Remember what I wrote in the beginning of this post: "Shipping is a feature." We often cut your feature Y for shipping. When it comes right down to it, no other features are as important as shipping. That's the downside of what it takes (cutting) to ship a product like Office to about 500 Million paying customers. The upside is that you have a clearer goal - you know for each stage in the product development cycle that you are doing work in a methodical, targeted fashion, and at the end of the cycle there's on the order of more than a billion reasons why you will ship. Imagine for a moment that you have a team of people the size of Office - let's say for argument sake that the numbers are on the order of 5,000 employees on average costing the company $100,000 each per year for a 2 year development cycle. So assume you have a 2 * 5K * $100K = $1B cost to develop Office.The bottom line is that it costs over $1 Billion to develop a single release of Office (today). At the end of all that work, any bug which prevents you from shipping is a billion dollar bug. Teams which cut work earlier ship better features because they spend less time overall on the things that they won't ship and more time on the things that they will. By the time that they are in their last milestone, they have fewer billion dollar bugs. Very rarely does a billion dollar bug slip through the process (when it happens, it makes news). This takes me back to the top of this message:

You don't know what you are shipping until you know what you are not shipping.

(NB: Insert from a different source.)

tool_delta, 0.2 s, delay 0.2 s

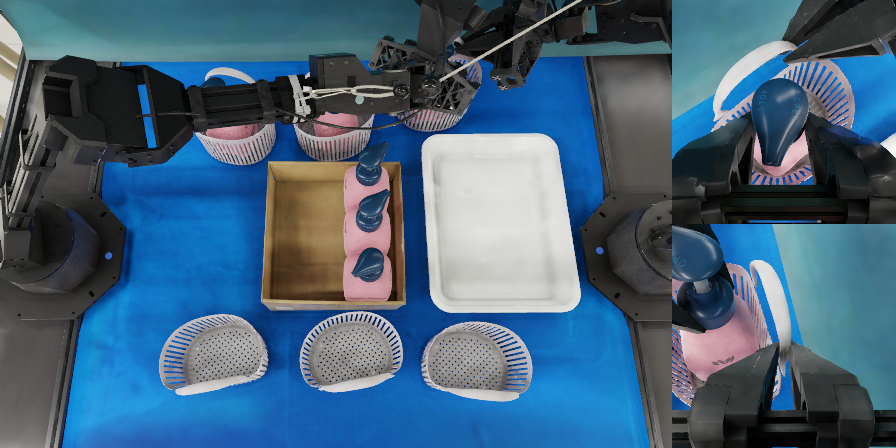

Epilogue: It is painful to spend weeks and in some cases months or years of your time working on a feature to have it cut in whole or in part, but in the end, it is better for the customer to have your imperfect product in their hands than to still be working passionately on a product they will never get because it will never be perfect or bug free. Trust me when I say that developers feel customer pain. We probably feel your pain more than you realize - we had to suffer through cuts of some really cool features in order to ship the features that you have in time to make a release date. Key danger signs that your group is not going to ship is when you talk to your senior managers and find that they don't have the ability to say, "No, we're not doing super cool feature #. We spent # time investigating it, but couldn't get it to work right, and it is cut in favor of getting more basic and more important work that we just can't ship without to be high quality and stable." Managing a successful product means knowing how to make the painful cuts necessary to ship the right product.

** Disclaimer: A bug in the context of this post means any feature of a product which works poorly from the perspective of the person who reported it to the product development team or the person in the product development team who filed the bug in the bug database.

This posting is provided "AS IS" with no warranties, and confers no rights.

Comments

  • Anonymous
    October 23, 2007
    PingBack from http://www.soundpages.net/computers/?p=4115

  • Anonymous
    March 31, 2009
    From elsewhere in the collective.

  • Anonymous
    March 31, 2009
    Due to pressure from friends after being linked from today's post from Raymond Chen (his blog is great, go read it sometime), I have re-enabled comment posting.

  • Anonymous
    April 01, 2009
    Wow, at first I thought this was going to be a dry article but I actually read it all the way through and found it very interesting.  Thanks for taking the time to shed the light for all us customers out there who have been disappointed in a missing feature or a "why did they do it that way?".   At least now I can see things from the other party's perspective.